Did Congress intend for hurricane/flood victims to receive only some or any amount of compensation (applicants whose homes were devastated and got little from insurance often got far less than originally promised in their award letter for no good reason and many applicants got <$20,000)?
Or, did Congress and the American people intend fair compensation according to publicized Road Home rules and up to $150,000, as we were led to believe?
“John Meehan said he encountered every imaginable roadblock in the Road Home program. But almost 4 1/2 years after Hurricane Katrina, a few thousand homeowners are still trapped in the program's bureaucracy -- and state officials need to focus on these cases to try to bring them to resolution.
Almost 126,000 applicants have received grants. It'll take months, or years, for those who chose to rebuild to complete their efforts. But in most cases the Road Home is no longer the obstacle it once was.”
Ø But Road Home is the obstacle for thousands of hurricane victims.
Ø An unpublicized survey done by LSU at LRA’s request and obtained by myself only after filing a request for a court hearing subsequent to LRA’s refusal to provide this document.
Ø This survey was paid for by $42,000 from Louisiana taxpayers.

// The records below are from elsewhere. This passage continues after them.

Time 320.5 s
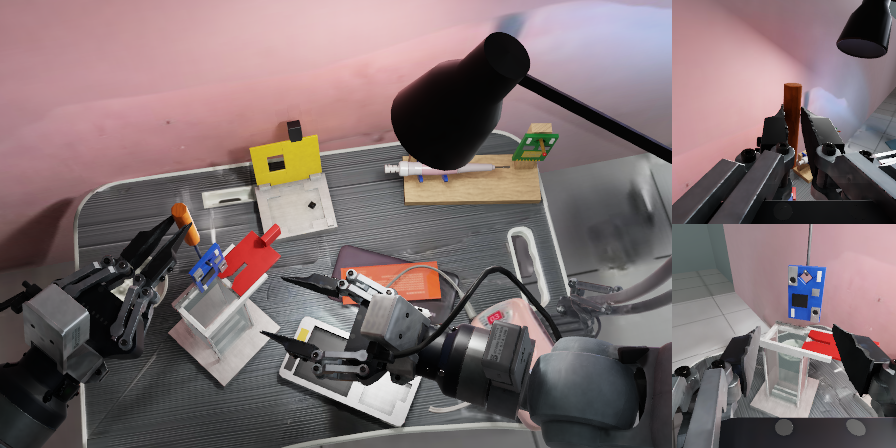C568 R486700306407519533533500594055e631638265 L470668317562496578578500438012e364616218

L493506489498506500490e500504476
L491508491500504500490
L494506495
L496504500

Ø This is one of the documents asked for in my public records request, which I will be posting at http://chatushome.com in the future
Ø One conclusion of this survey was:
“Option 1 applicants not yet in their home identified a number of barriers to rebuilding.

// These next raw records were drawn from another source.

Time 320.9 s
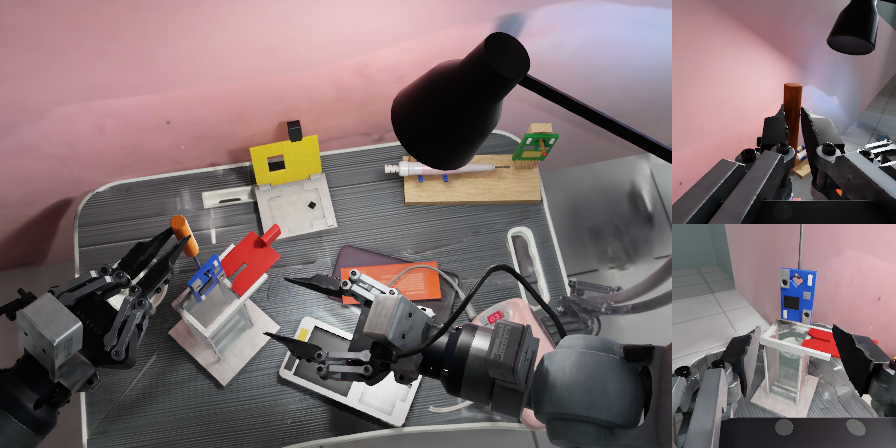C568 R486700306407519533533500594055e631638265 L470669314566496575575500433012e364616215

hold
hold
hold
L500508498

• The most common reason was an insufficient Road Home grant amount, which was reported to be a major impediment by 55% of respondents”
The editorial continues:
“That's not true in all cases, though. About 3,500 homeowners are still waiting to resolve difficult title and property succession issues. A few hundred more have pending appeals. And more than 9,000 applicants had their appeals rejected. At least some seem to have legitimate concerns that they were wronged by the program.

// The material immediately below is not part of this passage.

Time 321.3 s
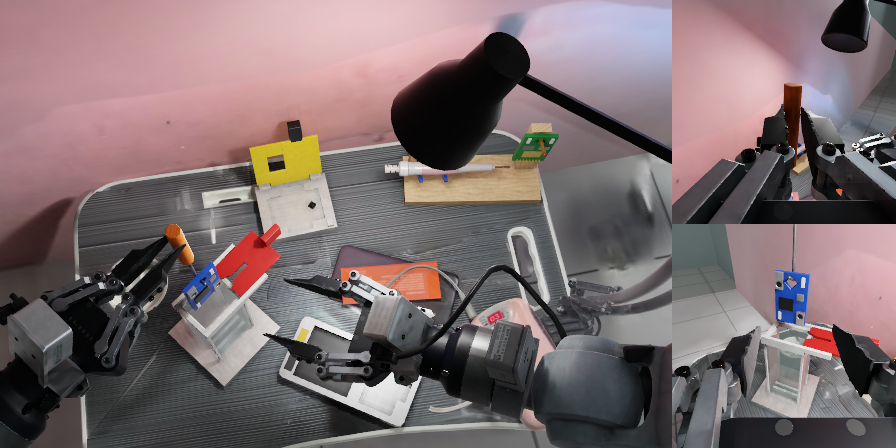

Consider the case of New Orleans carpenter Chris Meehan, who restored his Treme home. He applied for a grant in mid-2006 and was first assigned to the Road Home's small-rental program because his lot had three addresses. Two of the addresses, however, applied to a traditional New Orleans mother-in-law structure in the back that he had never rented out. That meant he did not qualify for the renters program. In late 2007, more than a year after he applied, the Road Home shifted his case to the homeowners program.
That didn't end Mr. Meehan's tortuous road, though. An inspector from Boston accused him of fraud, wrongly assuming a white homeowner would not live in a black neighborhood. Mr. Meehan was later cleared. Then the program charged him a 30-percent penalty for not having insurance, which was later found to be a mistake. The Road Home also determined his 2,800-square-foot house was only 700 square feet and denied his grant based on that smaller size. Finally, a few weeks ago, the state rejected Mr. Meehan's appeal, citing the property's three addresses, an issue Mr. Meehan thought had been resolved years ago.
That's grinding-your-teeth maddening -- and wrong.
Not every applicant was improperly denied aid, of course. But cases like Mr. Meehan's show some homeowners may have been severely wronged -- and they should not be left behind.”
Ø Some?? The Legislative Auditor determined that over 22,000 applicants asked for dispute resolution on the issue of pre-storm value of their house.
Ø The Auditor found that about half of them had their file intentionally not tagged for dispute resolution by ICF http://chatushome.com/chatusfiles/HUD_OIG_Complaint_ForPublicRelease_final__2_2_09.pdf
Ø So they were left in limbo for months, over a year, or forever.
Ø And this 22,000 number does not include additional thousands of applicants who tried to dispute wrong damage estimates or insurance deductions.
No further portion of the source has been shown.